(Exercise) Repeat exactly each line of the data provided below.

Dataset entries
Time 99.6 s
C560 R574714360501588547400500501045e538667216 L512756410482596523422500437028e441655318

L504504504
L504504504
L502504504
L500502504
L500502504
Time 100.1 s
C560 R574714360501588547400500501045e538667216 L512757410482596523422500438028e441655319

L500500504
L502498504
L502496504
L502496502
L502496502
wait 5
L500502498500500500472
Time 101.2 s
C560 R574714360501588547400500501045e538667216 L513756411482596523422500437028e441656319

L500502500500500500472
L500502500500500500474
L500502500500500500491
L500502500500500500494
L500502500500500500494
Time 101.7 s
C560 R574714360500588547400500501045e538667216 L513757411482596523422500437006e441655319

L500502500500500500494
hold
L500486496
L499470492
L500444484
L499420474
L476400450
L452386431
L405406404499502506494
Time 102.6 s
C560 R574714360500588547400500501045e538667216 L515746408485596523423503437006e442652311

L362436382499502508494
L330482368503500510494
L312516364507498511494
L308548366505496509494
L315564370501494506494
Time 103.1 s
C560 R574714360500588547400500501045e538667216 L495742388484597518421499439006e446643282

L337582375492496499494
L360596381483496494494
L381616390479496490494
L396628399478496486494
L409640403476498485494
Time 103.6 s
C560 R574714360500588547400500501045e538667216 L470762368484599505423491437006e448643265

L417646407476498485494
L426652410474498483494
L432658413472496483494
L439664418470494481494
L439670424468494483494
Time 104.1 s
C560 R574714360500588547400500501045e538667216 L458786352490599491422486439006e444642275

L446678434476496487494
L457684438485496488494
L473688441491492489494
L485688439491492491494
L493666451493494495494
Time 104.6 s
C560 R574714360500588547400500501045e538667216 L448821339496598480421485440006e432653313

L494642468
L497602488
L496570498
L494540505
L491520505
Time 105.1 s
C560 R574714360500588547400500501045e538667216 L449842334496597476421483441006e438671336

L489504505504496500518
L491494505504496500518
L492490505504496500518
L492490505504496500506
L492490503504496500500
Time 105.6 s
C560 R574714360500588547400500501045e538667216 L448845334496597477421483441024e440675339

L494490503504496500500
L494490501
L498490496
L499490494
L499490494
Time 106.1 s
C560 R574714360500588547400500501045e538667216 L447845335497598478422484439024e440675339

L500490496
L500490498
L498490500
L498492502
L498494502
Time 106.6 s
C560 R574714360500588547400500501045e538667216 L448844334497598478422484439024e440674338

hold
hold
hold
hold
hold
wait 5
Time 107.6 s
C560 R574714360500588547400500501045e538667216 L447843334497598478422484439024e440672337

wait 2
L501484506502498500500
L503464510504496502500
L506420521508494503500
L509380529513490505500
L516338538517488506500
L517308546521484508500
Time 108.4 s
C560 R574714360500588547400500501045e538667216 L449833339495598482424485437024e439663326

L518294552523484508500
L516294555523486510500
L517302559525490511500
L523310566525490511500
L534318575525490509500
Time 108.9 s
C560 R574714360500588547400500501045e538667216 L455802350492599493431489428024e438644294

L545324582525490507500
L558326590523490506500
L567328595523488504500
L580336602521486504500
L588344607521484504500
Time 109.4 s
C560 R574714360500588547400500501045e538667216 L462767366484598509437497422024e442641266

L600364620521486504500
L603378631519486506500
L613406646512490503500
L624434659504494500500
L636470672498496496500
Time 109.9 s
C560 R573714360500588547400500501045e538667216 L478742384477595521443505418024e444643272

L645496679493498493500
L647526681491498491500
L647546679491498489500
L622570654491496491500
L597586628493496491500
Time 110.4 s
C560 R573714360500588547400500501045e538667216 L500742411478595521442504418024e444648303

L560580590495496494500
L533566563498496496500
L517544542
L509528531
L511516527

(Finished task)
Time 99.6 s
C560 R574714360501588547400500501045e538667216 L512756410482596523422500437028e441655318

L504504504
L504504504
L502504504
L500502504
L500502504
Time 100.1 s
C560 R574714360501588547400500501045e538667216 L512757410482596523422500438028e441655319

L500500504
L502498504
L502496504
L502496502
L502496502
wait 5
L500502498500500500472
Time 101.2 s
C560 R574714360501588547400500501045e538667216 L513756411482596523422500437028e441656319

L500502500500500500472
L500502500500500500474
L500502500500500500491
L500502500500500500494
L500502500500500500494
Time 101.7 s
C560 R574714360500588547400500501045e538667216 L513757411482596523422500437006e441655319

L500502500500500500494
hold
L500486496
L499470492
L500444484
L499420474
L476400450
L452386431
L405406404499502506494
Time 102.6 s
C560 R574714360500588547400500501045e538667216 L515746408485596523423503437006e442652311

L362436382499502508494
L330482368503500510494
L312516364507498511494
L308548366505496509494
L315564370501494506494
Time 103.1 s
C560 R574714360500588547400500501045e538667216 L495742388484597518421499439006e446643282

L337582375492496499494
L360596381483496494494
L381616390479496490494
L396628399478496486494
L409640403476498485494
Time 103.6 s
C560 R574714360500588547400500501045e538667216 L470762368484599505423491437006e448643265

L417646407476498485494
L426652410474498483494
L432658413472496483494
L439664418470494481494
L439670424468494483494
Time 104.1 s
C560 R574714360500588547400500501045e538667216 L458786352490599491422486439006e444642275

L446678434476496487494
L457684438485496488494
L473688441491492489494
L485688439491492491494
L493666451493494495494
Time 104.6 s
C560 R574714360500588547400500501045e538667216 L448821339496598480421485440006e432653313

L494642468
L497602488
L496570498
L494540505
L491520505
Time 105.1 s
C560 R574714360500588547400500501045e538667216 L449842334496597476421483441006e438671336

L489504505504496500518
L491494505504496500518
L492490505504496500518
L492490505504496500506
L492490503504496500500
Time 105.6 s
C560 R574714360500588547400500501045e538667216 L448845334496597477421483441024e440675339

L494490503504496500500
L494490501
L498490496
L499490494
L499490494
Time 106.1 s
C560 R574714360500588547400500501045e538667216 L447845335497598478422484439024e440675339

L500490496
L500490498
L498490500
L498492502
L498494502
Time 106.6 s
C560 R574714360500588547400500501045e538667216 L448844334497598478422484439024e440674338

hold
hold
hold
hold
hold
wait 5
Time 107.6 s
C560 R574714360500588547400500501045e538667216 L447843334497598478422484439024e440672337

wait 2
L501484506502498500500
L503464510504496502500
L506420521508494503500
L509380529513490505500
L516338538517488506500
L517308546521484508500
Time 108.4 s
C560 R574714360500588547400500501045e538667216 L449833339495598482424485437024e439663326

L518294552523484508500
L516294555523486510500
L517302559525490511500
L523310566525490511500
L534318575525490509500
Time 108.9 s
C560 R574714360500588547400500501045e538667216 L455802350492599493431489428024e438644294

L545324582525490507500
L558326590523490506500
L567328595523488504500
L580336602521486504500
L588344607521484504500
Time 109.4 s
C560 R574714360500588547400500501045e538667216 L462767366484598509437497422024e442641266

L600364620521486504500
L603378631519486506500
L613406646512490503500
L624434659504494500500
L636470672498496496500
Time 109.9 s
C560 R573714360500588547400500501045e538667216 L478742384477595521443505418024e444643272

L645496679493498493500
L647526681491498491500
L647546679491498489500
L622570654491496491500
L597586628493496491500
Time 110.4 s
C560 R573714360500588547400500501045e538667216 L500742411478595521442504418024e444648303

L560580590495496494500
L533566563498496496500
L517544542
L509528531
L511516527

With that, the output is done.